As of October 1, 2015, medical diagnostic codes are now needed on certain dental claims. Why? The decision dates back to 2009 when the Centers for Medicare and Medicaid Services pushed for an expansion of the medical classification codes (at that time it was ICD-9) to ICD-10, which just went into effect on October 1. The move to ICD-10 was needed due to changes in healthcare regulations and the insurance industry. Now ICD-10 codes are required in all HIPAA covered transactions on or after October 1, 2015.
While it’s true that the shift to ICD-10 codes primarily affects medical claims, there are a number of situations now where medical diagnostic codes are required for dental claims—ADA claim forms even have a place for diagnostic codes.
Dental practices that do surgical procedures such as surgical extractions will notice the biggest change as insurance companies not only require the ICD-10 diagnostic code, but some dental carriers will also require you to first bill medical insurance for the procedure. Practices that see Medicare and/or Medicaid patients may also be required to provide ICD-10 codes. Finally, practices may discover that some Affordable Care Act insurance plans require ICD-10 codes when you provide pediatric services that are mandated by the plan.
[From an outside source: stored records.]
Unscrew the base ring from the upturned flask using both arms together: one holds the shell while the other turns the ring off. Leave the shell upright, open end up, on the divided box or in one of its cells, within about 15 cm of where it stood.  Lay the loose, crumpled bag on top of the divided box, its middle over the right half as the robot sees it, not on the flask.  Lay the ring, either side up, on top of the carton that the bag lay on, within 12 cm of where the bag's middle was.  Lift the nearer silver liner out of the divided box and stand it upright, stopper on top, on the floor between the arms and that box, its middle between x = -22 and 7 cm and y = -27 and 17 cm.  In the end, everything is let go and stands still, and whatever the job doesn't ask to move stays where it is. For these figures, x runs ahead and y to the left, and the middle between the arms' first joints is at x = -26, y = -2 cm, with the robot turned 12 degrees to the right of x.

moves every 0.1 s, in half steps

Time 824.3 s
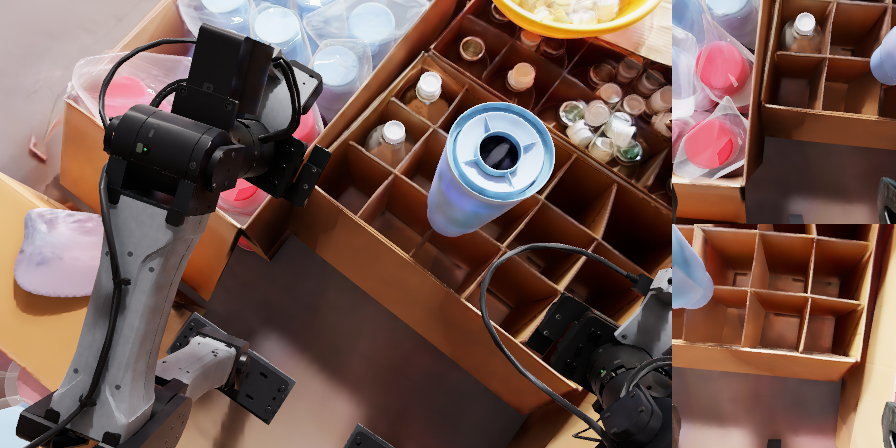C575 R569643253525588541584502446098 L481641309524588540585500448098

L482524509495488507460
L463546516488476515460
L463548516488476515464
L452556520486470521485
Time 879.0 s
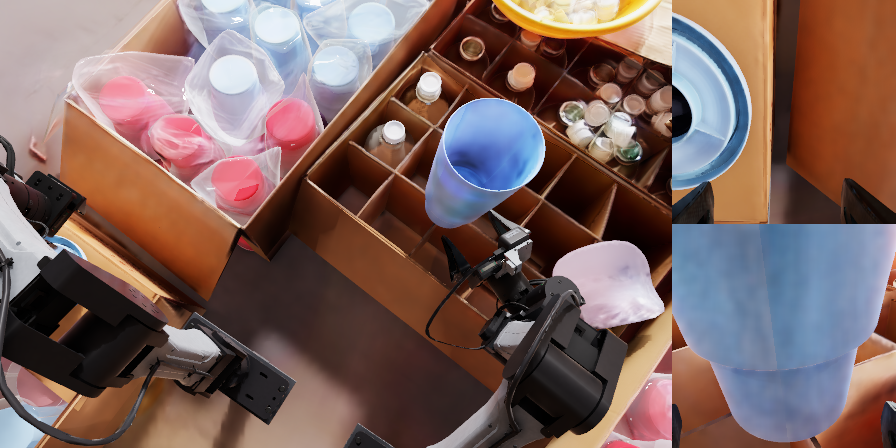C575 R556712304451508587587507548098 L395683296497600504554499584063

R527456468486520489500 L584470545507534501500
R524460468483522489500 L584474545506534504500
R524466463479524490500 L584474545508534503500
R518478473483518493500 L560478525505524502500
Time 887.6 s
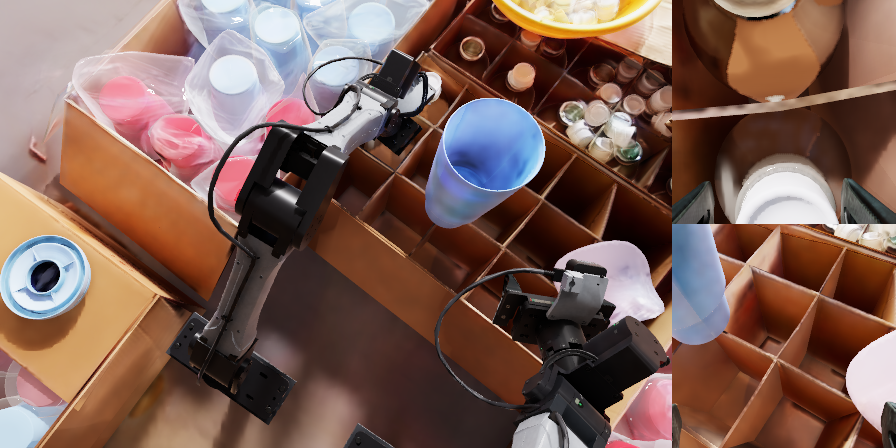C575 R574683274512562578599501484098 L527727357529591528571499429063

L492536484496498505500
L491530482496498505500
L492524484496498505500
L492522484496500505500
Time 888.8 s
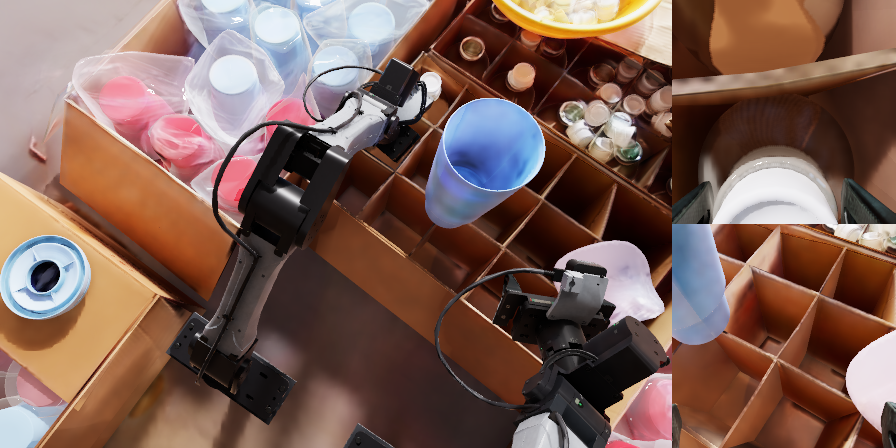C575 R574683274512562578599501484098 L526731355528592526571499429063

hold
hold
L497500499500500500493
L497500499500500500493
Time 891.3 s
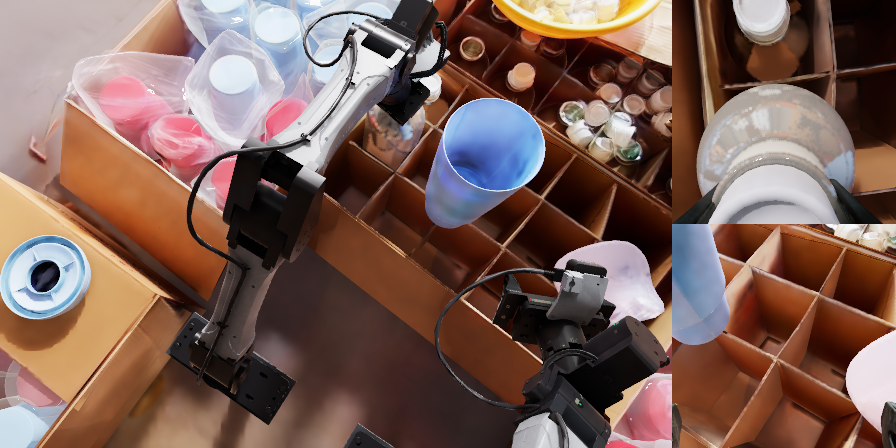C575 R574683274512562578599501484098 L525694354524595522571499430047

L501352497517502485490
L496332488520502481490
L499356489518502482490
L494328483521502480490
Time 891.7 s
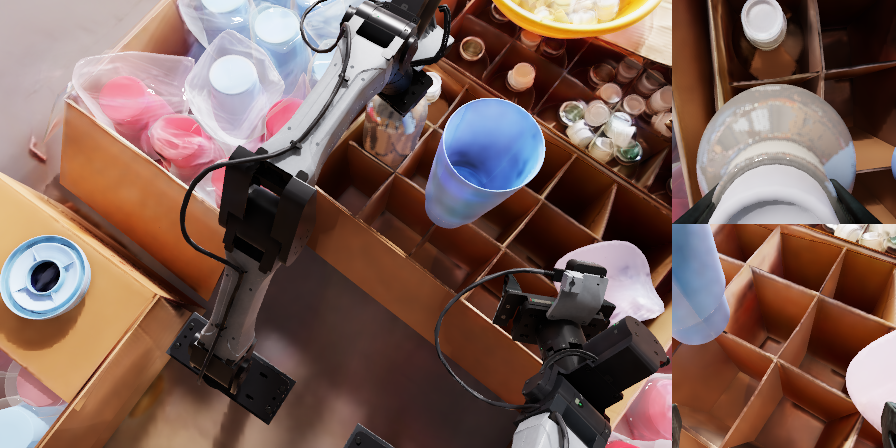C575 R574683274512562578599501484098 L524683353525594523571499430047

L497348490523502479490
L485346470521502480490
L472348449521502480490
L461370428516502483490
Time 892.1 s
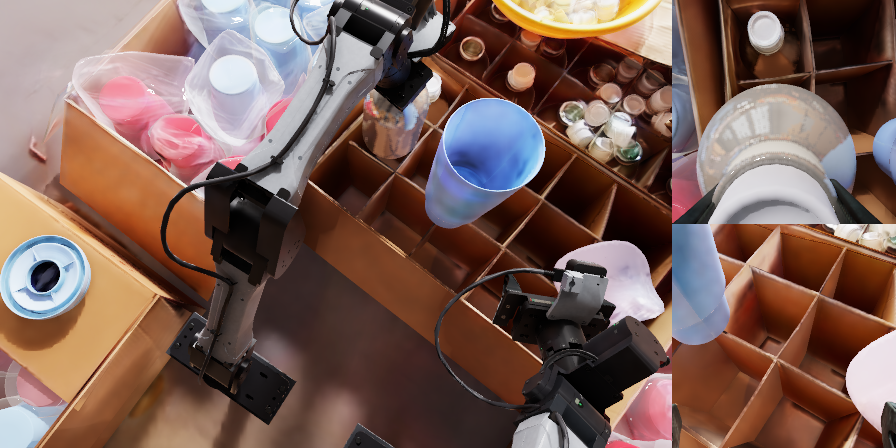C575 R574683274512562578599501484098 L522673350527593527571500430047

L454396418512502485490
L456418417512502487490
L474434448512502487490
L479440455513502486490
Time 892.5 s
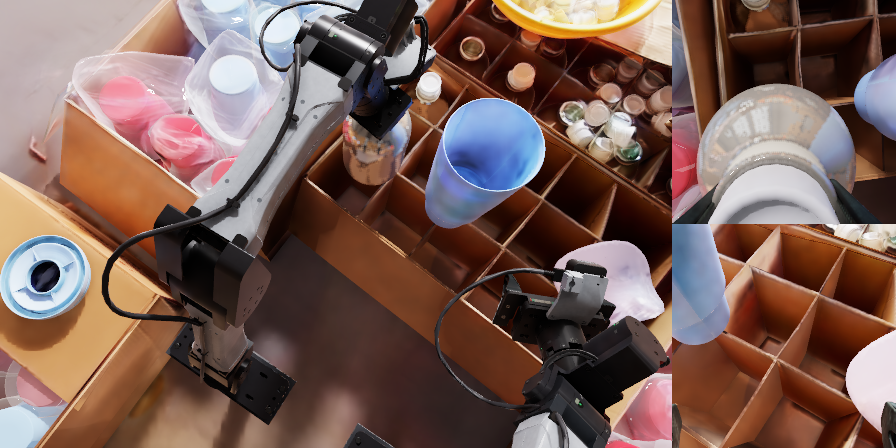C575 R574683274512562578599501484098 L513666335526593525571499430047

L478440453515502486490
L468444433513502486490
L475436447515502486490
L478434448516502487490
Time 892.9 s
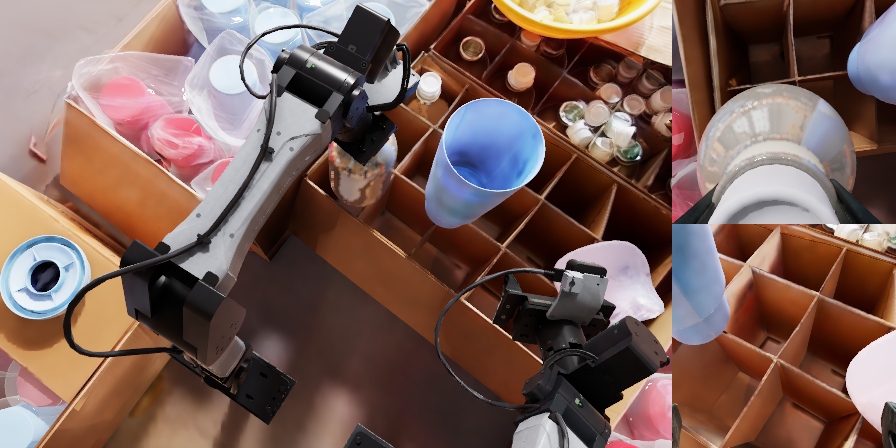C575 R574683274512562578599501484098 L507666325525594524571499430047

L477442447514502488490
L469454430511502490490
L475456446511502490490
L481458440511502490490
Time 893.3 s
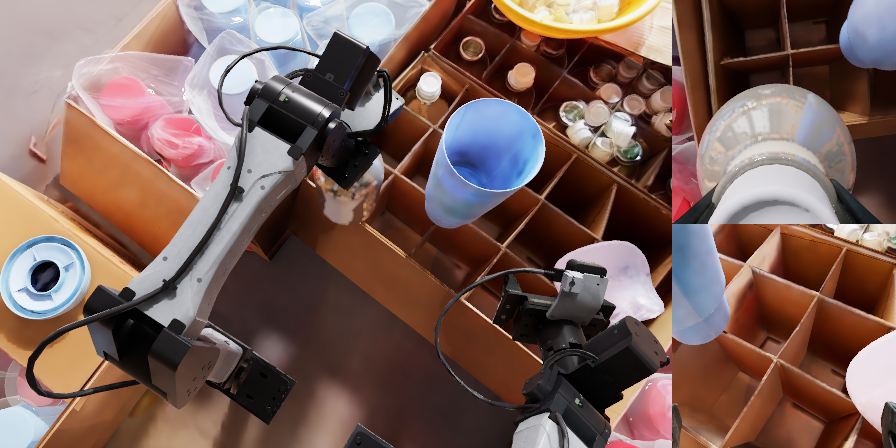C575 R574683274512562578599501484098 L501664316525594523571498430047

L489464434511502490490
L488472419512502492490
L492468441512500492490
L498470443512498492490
Therefore, prepare yourself by getting some training on ICD-10 codes. For starters, you can find an informative article about the arrival of ICD-10 codes in the recent edition of Insurance Solutions Newsletter.
Fortunately, your dental practice will not have to contend with the over 69,000 codes in the ICD-10 book; instead you just need to know a handful that will hopefully ensure prompt processing of your claims.